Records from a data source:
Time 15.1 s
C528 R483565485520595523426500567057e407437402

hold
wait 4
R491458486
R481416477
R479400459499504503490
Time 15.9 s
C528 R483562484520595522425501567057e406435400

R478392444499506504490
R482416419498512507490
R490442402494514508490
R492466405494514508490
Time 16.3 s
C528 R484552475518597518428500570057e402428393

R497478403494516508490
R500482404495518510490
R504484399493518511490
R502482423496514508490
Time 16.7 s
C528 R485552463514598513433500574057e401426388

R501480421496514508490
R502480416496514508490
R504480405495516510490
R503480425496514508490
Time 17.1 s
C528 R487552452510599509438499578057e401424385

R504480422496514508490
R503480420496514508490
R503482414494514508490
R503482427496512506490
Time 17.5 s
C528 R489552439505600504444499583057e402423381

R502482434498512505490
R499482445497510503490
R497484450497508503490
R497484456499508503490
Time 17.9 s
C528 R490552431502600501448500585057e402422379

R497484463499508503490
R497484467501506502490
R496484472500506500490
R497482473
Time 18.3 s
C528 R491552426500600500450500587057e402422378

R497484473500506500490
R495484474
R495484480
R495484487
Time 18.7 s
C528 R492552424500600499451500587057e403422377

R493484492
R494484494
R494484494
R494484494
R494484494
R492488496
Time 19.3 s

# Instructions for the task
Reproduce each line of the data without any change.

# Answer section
Time 15.1 s
C528 R483565485520595523426500567057e407437402

hold
wait 4
R491458486
R481416477
R479400459499504503490
Time 15.9 s
C528 R483562484520595522425501567057e406435400

R478392444499506504490
R482416419498512507490
R490442402494514508490
R492466405494514508490
Time 16.3 s
C528 R484552475518597518428500570057e402428393

R497478403494516508490
R500482404495518510490
R504484399493518511490
R502482423496514508490
Time 16.7 s
C528 R485552463514598513433500574057e401426388

R501480421496514508490
R502480416496514508490
R504480405495516510490
R503480425496514508490
Time 17.1 s
C528 R487552452510599509438499578057e401424385

R504480422496514508490
R503480420496514508490
R503482414494514508490
R503482427496512506490
Time 17.5 s
C528 R489552439505600504444499583057e402423381

R502482434498512505490
R499482445497510503490
R497484450497508503490
R497484456499508503490
Time 17.9 s
C528 R490552431502600501448500585057e402422379

R497484463499508503490
R497484467501506502490
R496484472500506500490
R497482473
Time 18.3 s
C528 R491552426500600500450500587057e402422378

R497484473500506500490
R495484474
R495484480
R495484487
Time 18.7 s
C528 R492552424500600499451500587057e403422377

R493484492
R494484494
R494484494
R494484494
R494484494
R492488496
Time 19.3 s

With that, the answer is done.